As every fortune-teller knows, the trick with making predictions is to make them as non-specific as possible.
Julian Birkinshaw shares broad predictions – from the economy to business and management – for the year 2016
As every fortune-teller knows, the trick with making predictions is to make them as non-specific as possible. It is a mug’s game trying to anticipate which specific companies are going to be the winners and losers.
Who would have guessed that Volkswagen, Rolls Royce, Glencore and Standard Chartered Bank would each lose more than 40% of their market value during 2015? Or that the best performers for the year would include Expedia, Starbucks and Smith & Wesson? But we are on solider ground if we move to the level of entire sectors or cross-sector themes. So here goes – a few broad predictions for the economy, business and management in the year ahead.
The reasons for a slow economic recovery since the global financial crisis have been well documented, but there are also big political and social factors at work here. The current threat of terrorism, worries about large-scale immigration, issues of cyber security and data privacy all provide fertile ground for right-wing parties to argue for protectionism, and for left-wing parties to push for greater government control, both of which hamper the free flow of goods, people and ideas around the world, holding back growth. It is indeed possible that global economic integration has peaked, and we are heading back into a world of isolationism and protection of national interests. But I am an optimist at heart. I expect the UK electorate will figure out by the time of the Brexit vote that abandoning the EU would be a dumb move, and that the xenophobic arguments of Donald Trump and Marine Le Pen will gradually lose ground. The Paris Agreement on climate change shows that it is still possible for governments to put the common good first.
The resources sector, including oil, gas, metals and mining, has had to cope with almost unprecedented falls in commodity prices during 2015. These are both cause and consequence of economic stagnation. When Anglo American cuts its workforce by more than half, and is criticised for not doing enough, you know you are in dangerous territory. The knock-on effects for mining communities, for suppliers to these industries, and for investment in exploration and alternative sources of energy, will be huge during 2016.
After a brutal seven years, post financial crisis, the world of banking has become decidedly less sexy. The only big growth area is in the risk and compliance functions (Citibank reportedly has 30,000 such people), and even top CEOs like John Cryan at Deutsche Bank are happy to go on record saying that bankers are paid too much. For their part, the regulators seem to have eased off slightly, after countless cases of multi-billion dollar fines, deferred prosecution agreements, and criminal investigations. And in Europe, governments and regulatory bodies have maybe figured out that if they want to retain any home-grown investment banks they need to back off; otherwise they will find the industry completely dominated by the big US firms. While the world of finance is never out of the news, 2016 will be marked by consolidation and retrenchment rather than further dramatic changes.
2015 was a year of monster deals (Pfizer-Allergan, ABI-SAB, Dell-EMC), and we can expect more of the same in 2016. Watch out for more acquisitions in the world of healthcare, and in the consumer products and technology sectors.
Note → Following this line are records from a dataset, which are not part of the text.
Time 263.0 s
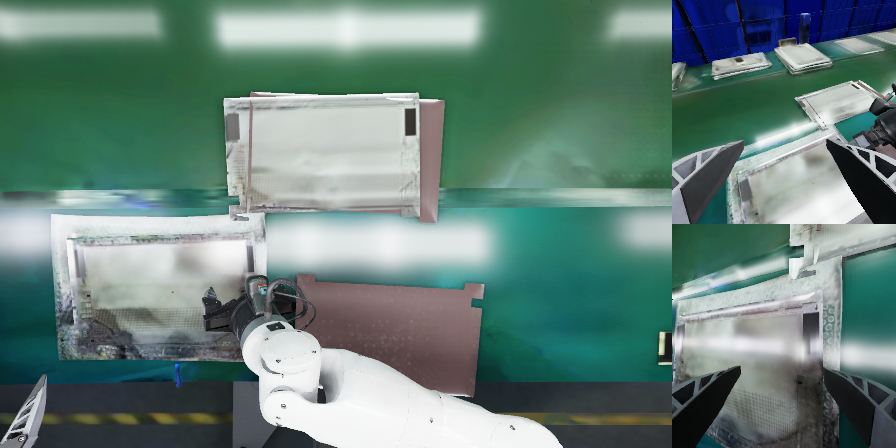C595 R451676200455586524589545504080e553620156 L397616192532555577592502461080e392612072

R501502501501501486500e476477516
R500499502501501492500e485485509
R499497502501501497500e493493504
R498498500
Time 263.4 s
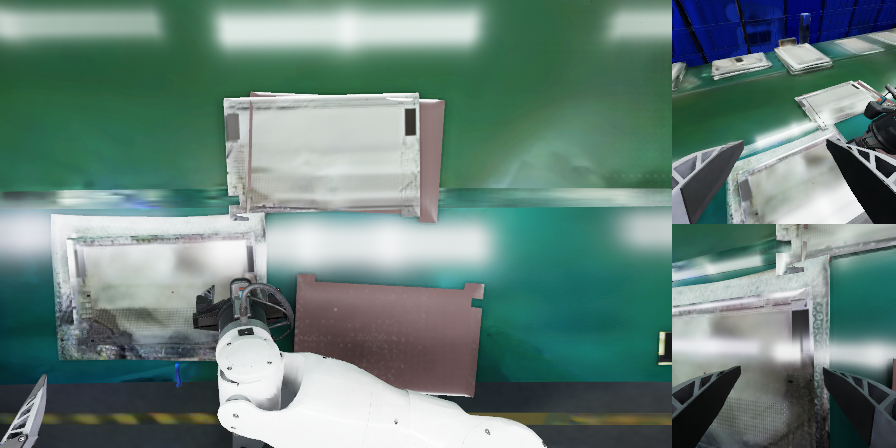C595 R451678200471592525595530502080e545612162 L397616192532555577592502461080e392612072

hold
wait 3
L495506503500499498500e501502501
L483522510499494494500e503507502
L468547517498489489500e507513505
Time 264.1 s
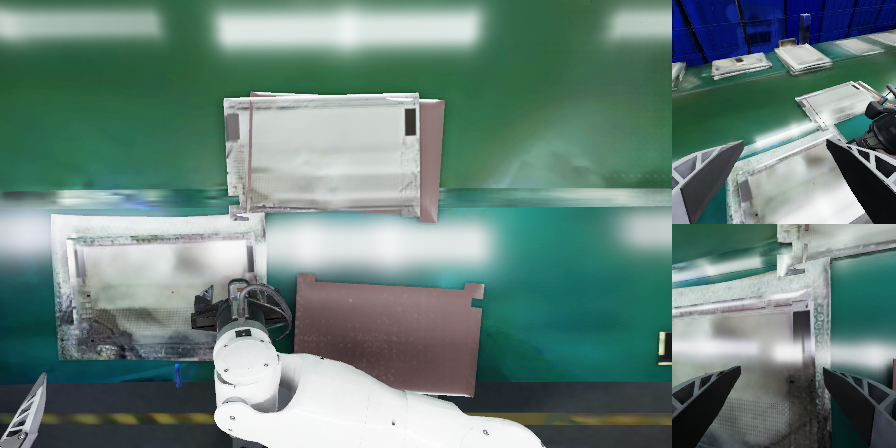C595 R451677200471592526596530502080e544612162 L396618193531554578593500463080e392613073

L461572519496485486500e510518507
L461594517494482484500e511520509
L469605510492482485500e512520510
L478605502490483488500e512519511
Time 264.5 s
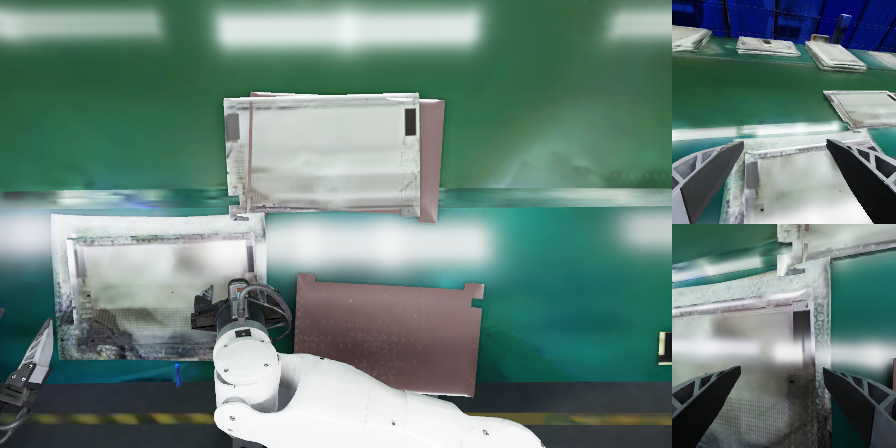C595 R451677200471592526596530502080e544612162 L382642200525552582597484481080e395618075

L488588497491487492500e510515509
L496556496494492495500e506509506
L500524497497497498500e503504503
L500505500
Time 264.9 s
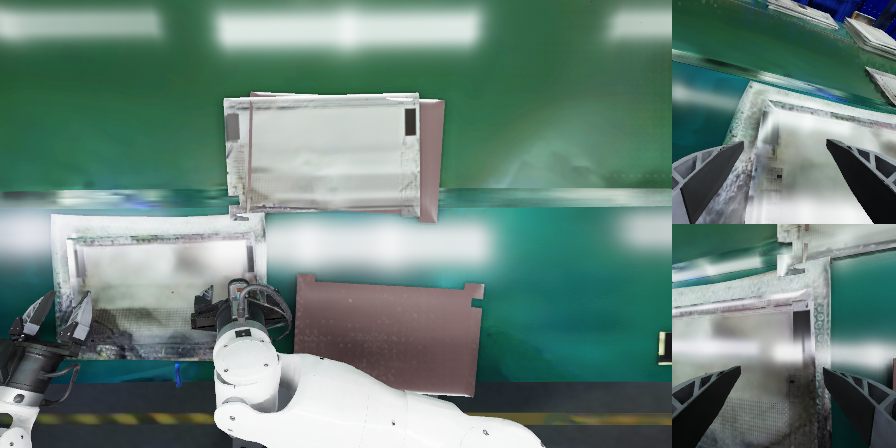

Most of these will be consolidation plays – big companies coming together to squeeze costs and reduce competition– not ambitious growth strategies.
While the commercial implications of the Internet have become increasingly clear over the last fifteen years, we are only scratching the surface of how mobile computing will change our lives. In 2016 money will continue to pour into mobile gaming, video compression, live streaming fintech, edtech, and countless other smartphone-enabled offerings. Much of that money will end up being wasted, of course, but that won’t stop the big players, start-ups and venture capitalists from placing their bets anyway.
The Big Data movement will continue to get a lot of attention. This is about harnessing the vast amounts of information you collect, whether it is new insights into customer behaviour or tracking components in your supply chain. There will be big advances here. But there will also be a backlash, because too much emphasis on information leads to analysis paralysis, sterile decision making, and a loss of competitive differentiation. So expect to see more talk about authenticity, decisiveness and emotional intelligence as well.
Many companies are embracing contingent and flexible workforce models, and experimenting with less traditional types of office space. Old assumptions about firms are being challenged. Does a firm always have to put its shareholders’ interests above those of other stakeholders? What is the difference between an employee and an independent contractor? (think Uber drivers). While there is a lot of inertia around these issues, we can expect to see further experimentation and change in the nature of work in 2016.
Finally, if you want to keep up with the latest management fads, here are three that will continue to grow dramatically in 2016: Design Thinking is a user-oriented, iterative approach to innovation; Scrum is a methodology for getting projects completed in super-quick time; Holacracy is a new bottom-up approach to organisation structure. If you don’t know what these are, look them up online – you will find hundreds of articles about each one, and no shortage of consultancies offering to help you apply them in your own organisation. But be careful: like all such fads before them, they provide a useful solution to a real problem when adopted with care, but they are susceptible to hype and misuse. Good management is about careful implementation and consistency, not jumping on the latest bandwagon.